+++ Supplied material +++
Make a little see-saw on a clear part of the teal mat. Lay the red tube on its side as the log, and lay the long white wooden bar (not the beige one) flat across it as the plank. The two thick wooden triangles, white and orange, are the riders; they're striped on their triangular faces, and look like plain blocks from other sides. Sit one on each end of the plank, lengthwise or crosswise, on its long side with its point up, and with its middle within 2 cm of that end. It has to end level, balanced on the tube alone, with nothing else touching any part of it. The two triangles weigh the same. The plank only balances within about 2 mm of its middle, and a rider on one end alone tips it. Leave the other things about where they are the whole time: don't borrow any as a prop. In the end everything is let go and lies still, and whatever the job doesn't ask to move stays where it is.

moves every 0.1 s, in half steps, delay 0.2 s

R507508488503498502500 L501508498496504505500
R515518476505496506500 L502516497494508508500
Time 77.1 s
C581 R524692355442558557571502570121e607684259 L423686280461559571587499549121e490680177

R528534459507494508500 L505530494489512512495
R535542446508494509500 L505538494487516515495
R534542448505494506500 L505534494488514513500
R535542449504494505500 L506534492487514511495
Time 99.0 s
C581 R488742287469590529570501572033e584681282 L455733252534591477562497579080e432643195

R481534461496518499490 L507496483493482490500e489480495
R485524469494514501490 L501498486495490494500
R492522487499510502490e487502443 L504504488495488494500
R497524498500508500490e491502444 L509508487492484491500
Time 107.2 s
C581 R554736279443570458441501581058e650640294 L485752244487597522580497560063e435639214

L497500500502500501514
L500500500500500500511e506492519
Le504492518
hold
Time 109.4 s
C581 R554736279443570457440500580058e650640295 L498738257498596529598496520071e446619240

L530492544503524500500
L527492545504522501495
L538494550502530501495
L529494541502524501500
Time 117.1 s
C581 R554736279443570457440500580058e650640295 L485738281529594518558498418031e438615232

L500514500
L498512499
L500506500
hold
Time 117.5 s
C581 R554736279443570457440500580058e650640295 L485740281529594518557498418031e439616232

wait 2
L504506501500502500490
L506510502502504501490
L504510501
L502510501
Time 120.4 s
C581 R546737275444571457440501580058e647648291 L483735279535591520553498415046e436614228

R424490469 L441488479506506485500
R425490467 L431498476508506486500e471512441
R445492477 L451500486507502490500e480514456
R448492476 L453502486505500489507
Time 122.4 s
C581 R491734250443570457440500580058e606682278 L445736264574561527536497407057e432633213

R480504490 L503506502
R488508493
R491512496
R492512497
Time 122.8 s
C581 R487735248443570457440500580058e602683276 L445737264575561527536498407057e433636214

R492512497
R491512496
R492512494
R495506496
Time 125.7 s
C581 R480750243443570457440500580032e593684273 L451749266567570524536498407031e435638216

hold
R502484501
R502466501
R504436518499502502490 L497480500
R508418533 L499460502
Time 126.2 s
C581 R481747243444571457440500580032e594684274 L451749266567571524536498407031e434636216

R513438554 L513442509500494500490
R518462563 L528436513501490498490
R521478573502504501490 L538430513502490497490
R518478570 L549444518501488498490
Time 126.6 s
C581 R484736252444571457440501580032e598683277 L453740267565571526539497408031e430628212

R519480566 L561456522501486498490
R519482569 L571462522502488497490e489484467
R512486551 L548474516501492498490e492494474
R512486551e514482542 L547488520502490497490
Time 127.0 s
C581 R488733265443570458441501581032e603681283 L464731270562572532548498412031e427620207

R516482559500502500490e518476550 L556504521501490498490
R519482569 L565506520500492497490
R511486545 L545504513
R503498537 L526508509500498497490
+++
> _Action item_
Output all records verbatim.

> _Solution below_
Make a little see-saw on a clear part of the teal mat. Lay the red tube on its side as the log, and lay the long white wooden bar (not the beige one) flat across it as the plank. The two thick wooden triangles, white and orange, are the riders; they're striped on their triangular faces, and look like plain blocks from other sides. Sit one on each end of the plank, lengthwise or crosswise, on its long side with its point up, and with its middle within 2 cm of that end. It has to end level, balanced on the tube alone, with nothing else touching any part of it. The two triangles weigh the same. The plank only balances within about 2 mm of its middle, and a rider on one end alone tips it. Leave the other things about where they are the whole time: don't borrow any as a prop. In the end everything is let go and lies still, and whatever the job doesn't ask to move stays where it is.

moves every 0.1 s, in half steps, delay 0.2 s

R507508488503498502500 L501508498496504505500
R515518476505496506500 L502516497494508508500
Time 77.1 s
C581 R524692355442558557571502570121e607684259 L423686280461559571587499549121e490680177

R528534459507494508500 L505530494489512512495
R535542446508494509500 L505538494487516515495
R534542448505494506500 L505534494488514513500
R535542449504494505500 L506534492487514511495
Time 99.0 s
C581 R488742287469590529570501572033e584681282 L455733252534591477562497579080e432643195

R481534461496518499490 L507496483493482490500e489480495
R485524469494514501490 L501498486495490494500
R492522487499510502490e487502443 L504504488495488494500
R497524498500508500490e491502444 L509508487492484491500
Time 107.2 s
C581 R554736279443570458441501581058e650640294 L485752244487597522580497560063e435639214

L497500500502500501514
L500500500500500500511e506492519
Le504492518
hold
Time 109.4 s
C581 R554736279443570457440500580058e650640295 L498738257498596529598496520071e446619240

L530492544503524500500
L527492545504522501495
L538494550502530501495
L529494541502524501500
Time 117.1 s
C581 R554736279443570457440500580058e650640295 L485738281529594518558498418031e438615232

L500514500
L498512499
L500506500
hold
Time 117.5 s
C581 R554736279443570457440500580058e650640295 L485740281529594518557498418031e439616232

wait 2
L504506501500502500490
L506510502502504501490
L504510501
L502510501
Time 120.4 s
C581 R546737275444571457440501580058e647648291 L483735279535591520553498415046e436614228

R424490469 L441488479506506485500
R425490467 L431498476508506486500e471512441
R445492477 L451500486507502490500e480514456
R448492476 L453502486505500489507
Time 122.4 s
C581 R491734250443570457440500580058e606682278 L445736264574561527536497407057e432633213

R480504490 L503506502
R488508493
R491512496
R492512497
Time 122.8 s
C581 R487735248443570457440500580058e602683276 L445737264575561527536498407057e433636214

R492512497
R491512496
R492512494
R495506496
Time 125.7 s
C581 R480750243443570457440500580032e593684273 L451749266567570524536498407031e435638216

hold
R502484501
R502466501
R504436518499502502490 L497480500
R508418533 L499460502
Time 126.2 s
C581 R481747243444571457440500580032e594684274 L451749266567571524536498407031e434636216

R513438554 L513442509500494500490
R518462563 L528436513501490498490
R521478573502504501490 L538430513502490497490
R518478570 L549444518501488498490
Time 126.6 s
C581 R484736252444571457440501580032e598683277 L453740267565571526539497408031e430628212

R519480566 L561456522501486498490
R519482569 L571462522502488497490e489484467
R512486551 L548474516501492498490e492494474
R512486551e514482542 L547488520502490497490
Time 127.0 s
C581 R488733265443570458441501581032e603681283 L464731270562572532548498412031e427620207

R516482559500502500490e518476550 L556504521501490498490
R519482569 L565506520500492497490
R511486545 L545504513
R503498537 L526508509500498497490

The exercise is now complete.